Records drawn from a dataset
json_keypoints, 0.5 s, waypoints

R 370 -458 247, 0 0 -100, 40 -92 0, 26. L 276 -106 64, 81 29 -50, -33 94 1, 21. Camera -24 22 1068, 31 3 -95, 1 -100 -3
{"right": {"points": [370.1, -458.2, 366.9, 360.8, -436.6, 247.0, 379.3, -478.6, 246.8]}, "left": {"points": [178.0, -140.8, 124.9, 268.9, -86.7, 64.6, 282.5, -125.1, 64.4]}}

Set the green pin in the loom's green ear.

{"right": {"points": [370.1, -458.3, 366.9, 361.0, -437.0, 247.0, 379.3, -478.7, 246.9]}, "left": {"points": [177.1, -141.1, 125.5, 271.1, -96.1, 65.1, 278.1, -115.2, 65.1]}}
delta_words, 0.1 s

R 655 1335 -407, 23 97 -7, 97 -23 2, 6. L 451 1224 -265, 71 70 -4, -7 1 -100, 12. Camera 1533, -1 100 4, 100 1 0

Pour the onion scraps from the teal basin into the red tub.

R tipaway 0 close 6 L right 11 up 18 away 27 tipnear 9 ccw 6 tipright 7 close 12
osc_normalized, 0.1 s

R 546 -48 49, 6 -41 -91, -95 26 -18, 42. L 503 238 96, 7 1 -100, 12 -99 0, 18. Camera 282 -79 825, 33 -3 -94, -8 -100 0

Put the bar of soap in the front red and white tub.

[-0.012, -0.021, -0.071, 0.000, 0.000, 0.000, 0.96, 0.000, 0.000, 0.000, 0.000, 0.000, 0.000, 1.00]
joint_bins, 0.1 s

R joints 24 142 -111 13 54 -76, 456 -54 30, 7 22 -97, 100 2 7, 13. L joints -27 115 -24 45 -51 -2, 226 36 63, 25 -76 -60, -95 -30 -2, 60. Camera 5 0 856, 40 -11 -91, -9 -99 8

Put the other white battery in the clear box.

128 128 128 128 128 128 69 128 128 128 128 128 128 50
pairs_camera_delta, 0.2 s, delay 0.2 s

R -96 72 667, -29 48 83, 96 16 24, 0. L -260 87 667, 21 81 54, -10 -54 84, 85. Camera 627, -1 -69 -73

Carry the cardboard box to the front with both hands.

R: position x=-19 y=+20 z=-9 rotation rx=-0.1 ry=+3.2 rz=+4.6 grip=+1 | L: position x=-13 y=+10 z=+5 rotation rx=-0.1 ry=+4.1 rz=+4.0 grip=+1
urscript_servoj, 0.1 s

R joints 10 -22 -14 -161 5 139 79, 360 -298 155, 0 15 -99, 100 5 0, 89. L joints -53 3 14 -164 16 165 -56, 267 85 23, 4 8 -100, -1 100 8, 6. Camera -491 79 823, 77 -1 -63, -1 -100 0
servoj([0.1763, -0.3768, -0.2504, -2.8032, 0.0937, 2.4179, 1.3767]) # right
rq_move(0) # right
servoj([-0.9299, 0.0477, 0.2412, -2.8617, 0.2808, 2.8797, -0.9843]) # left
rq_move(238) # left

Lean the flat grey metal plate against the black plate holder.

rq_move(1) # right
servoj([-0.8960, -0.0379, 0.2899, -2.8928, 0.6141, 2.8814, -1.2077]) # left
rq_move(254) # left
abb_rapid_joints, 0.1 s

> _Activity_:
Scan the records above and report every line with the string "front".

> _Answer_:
Put the bar of soap in the front red and white tub.
Carry the cardboard box to the front with both hands.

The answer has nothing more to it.